First Author  Shao Y Year  2004
Journal  J Biol Chem Volume  279
Issue  42 Pages  43646-53
PubMed ID  15304502 Mgi Jnum  J:119327
Mgi Id  MGI:3701759 Doi  10.1074/jbc.M404082200
Citation  Shao Y, et al. (2004) Differential regulation of the B cell receptor-mediated signaling by the E3 ubiquitin ligase Cbl. J Biol Chem 279(42):43646-53
abstractText  The E3 ubiquitin ligase Cbl has been implicated in intracellular signaling pathways induced by the engagement of the B cell antigen receptor (BCR) as a negative regulator. Here we showed that Cbl deficiency results in a reduction of B cell proliferation.
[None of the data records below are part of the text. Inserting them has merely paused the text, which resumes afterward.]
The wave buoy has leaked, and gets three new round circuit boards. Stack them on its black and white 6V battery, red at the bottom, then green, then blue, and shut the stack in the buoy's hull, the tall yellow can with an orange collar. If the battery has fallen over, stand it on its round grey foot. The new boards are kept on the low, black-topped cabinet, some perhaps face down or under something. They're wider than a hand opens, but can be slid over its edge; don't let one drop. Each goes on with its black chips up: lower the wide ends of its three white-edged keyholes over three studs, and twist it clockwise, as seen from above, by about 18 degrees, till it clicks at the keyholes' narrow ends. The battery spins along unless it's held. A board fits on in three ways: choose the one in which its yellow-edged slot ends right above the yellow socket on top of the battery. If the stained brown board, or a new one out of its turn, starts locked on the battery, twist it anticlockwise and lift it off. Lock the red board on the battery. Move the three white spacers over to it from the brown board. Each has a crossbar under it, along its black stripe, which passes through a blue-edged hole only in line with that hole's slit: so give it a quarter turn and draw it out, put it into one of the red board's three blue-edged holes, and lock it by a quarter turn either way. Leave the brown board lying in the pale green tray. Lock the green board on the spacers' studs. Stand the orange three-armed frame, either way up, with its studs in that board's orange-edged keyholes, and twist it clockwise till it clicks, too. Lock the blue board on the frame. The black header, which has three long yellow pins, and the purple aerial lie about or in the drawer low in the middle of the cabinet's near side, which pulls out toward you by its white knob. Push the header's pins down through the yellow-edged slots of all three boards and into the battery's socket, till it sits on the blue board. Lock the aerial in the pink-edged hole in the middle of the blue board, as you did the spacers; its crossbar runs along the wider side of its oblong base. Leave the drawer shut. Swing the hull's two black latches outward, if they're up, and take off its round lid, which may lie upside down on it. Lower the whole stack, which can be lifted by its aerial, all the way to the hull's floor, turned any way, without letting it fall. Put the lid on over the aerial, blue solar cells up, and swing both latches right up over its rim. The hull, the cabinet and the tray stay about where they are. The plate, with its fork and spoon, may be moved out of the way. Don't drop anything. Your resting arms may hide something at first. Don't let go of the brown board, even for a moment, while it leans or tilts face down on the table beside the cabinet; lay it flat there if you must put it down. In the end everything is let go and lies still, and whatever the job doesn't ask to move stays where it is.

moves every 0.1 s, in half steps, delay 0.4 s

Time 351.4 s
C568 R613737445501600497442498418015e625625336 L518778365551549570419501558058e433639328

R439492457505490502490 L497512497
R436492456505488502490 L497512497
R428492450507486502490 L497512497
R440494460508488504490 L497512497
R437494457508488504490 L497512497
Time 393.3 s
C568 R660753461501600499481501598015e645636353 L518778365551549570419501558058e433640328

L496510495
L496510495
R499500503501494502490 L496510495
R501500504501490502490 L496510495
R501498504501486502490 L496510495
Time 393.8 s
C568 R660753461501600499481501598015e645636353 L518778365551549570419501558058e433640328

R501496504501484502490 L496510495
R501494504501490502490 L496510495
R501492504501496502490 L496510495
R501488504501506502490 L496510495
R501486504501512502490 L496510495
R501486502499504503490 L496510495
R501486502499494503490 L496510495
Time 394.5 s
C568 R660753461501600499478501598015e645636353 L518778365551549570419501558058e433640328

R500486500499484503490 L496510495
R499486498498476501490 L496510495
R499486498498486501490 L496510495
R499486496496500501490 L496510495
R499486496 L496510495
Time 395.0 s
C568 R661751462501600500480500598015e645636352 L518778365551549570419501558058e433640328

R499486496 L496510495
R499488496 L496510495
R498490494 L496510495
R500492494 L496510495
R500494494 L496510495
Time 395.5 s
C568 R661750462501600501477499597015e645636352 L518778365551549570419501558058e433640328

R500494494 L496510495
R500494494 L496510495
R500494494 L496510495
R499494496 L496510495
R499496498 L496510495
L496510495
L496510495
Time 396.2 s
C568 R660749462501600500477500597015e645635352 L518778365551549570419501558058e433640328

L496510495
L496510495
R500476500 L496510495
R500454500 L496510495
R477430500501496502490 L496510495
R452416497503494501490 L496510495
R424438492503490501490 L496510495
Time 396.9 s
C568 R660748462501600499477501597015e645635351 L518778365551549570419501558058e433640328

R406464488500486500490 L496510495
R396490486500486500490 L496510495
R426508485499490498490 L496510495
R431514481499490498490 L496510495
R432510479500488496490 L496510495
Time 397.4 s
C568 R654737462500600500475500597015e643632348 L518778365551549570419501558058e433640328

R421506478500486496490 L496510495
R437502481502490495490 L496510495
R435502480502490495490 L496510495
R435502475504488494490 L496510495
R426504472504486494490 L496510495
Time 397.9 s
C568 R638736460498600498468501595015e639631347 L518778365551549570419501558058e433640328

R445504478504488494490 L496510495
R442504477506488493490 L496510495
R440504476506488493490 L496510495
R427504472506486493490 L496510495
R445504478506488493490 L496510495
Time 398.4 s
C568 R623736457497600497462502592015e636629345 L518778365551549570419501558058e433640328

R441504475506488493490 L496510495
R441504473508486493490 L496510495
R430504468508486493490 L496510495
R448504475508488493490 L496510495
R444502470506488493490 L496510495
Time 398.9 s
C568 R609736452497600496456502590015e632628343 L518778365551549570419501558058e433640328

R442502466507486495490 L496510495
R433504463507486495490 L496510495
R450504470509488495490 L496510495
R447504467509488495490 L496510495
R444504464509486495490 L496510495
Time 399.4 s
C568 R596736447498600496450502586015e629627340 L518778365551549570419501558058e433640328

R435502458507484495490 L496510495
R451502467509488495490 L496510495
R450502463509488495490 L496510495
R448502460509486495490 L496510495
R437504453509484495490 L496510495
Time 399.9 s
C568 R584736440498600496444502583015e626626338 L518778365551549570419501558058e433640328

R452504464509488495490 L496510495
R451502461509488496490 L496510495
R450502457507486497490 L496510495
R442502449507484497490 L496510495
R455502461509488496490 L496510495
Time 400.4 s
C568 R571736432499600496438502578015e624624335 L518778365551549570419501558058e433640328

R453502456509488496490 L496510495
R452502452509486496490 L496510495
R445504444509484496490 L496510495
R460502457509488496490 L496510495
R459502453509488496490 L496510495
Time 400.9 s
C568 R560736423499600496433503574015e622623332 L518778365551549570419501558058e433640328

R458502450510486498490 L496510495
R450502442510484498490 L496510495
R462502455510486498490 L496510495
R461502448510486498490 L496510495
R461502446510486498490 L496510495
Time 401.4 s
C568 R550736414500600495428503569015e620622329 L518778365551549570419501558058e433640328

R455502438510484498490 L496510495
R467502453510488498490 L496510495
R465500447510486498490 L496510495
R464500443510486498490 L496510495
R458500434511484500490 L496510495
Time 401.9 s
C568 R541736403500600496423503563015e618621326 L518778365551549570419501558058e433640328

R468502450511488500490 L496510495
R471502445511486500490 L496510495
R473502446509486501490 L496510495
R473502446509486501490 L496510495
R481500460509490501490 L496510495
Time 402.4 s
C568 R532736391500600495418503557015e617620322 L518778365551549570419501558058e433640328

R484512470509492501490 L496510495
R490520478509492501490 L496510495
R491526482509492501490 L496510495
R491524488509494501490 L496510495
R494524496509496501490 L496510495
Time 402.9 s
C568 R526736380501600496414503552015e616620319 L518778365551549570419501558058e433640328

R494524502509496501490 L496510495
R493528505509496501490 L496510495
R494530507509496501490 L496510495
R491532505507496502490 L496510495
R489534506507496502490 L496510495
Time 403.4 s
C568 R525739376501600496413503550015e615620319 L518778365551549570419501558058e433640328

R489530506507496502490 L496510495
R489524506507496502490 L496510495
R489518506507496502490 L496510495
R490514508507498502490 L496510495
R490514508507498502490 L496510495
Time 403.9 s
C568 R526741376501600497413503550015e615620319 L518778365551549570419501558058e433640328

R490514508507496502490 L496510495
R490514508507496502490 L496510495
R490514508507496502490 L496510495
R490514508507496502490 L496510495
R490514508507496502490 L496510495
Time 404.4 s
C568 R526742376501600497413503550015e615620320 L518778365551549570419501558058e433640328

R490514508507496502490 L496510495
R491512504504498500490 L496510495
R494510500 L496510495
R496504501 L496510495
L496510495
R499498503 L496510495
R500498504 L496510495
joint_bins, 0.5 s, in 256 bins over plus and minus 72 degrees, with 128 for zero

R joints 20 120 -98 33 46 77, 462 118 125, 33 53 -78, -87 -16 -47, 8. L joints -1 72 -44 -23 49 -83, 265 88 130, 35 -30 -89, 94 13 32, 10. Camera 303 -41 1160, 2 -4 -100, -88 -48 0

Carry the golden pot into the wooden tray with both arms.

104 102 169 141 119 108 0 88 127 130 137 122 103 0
Cbl-/- B cells show impaired tyrosine phosphorylation, reduced Erk activation, and attenuated calcium mobilization in response to BCR engagement. The phosphorylation of Syk and Btk is also down-modulated. Interestingly, Cbl-/- B cells display enhanced BCR-induced phosphorylation of CD19 and its association with phosphatidylinositol 3-kinase. Importantly, Lyn kinase activity is up-regulated in Cbl-/- B cells, which correlates inversely with the Cbl-mediated ubiquitination of Lyn. Because Lyn has both negative and positive roles in B cells, our results suggested that Cbl differentially modulates the BCR-mediated signaling pathways through targeting Lyn ubiquitination, which affects B cell development and activation.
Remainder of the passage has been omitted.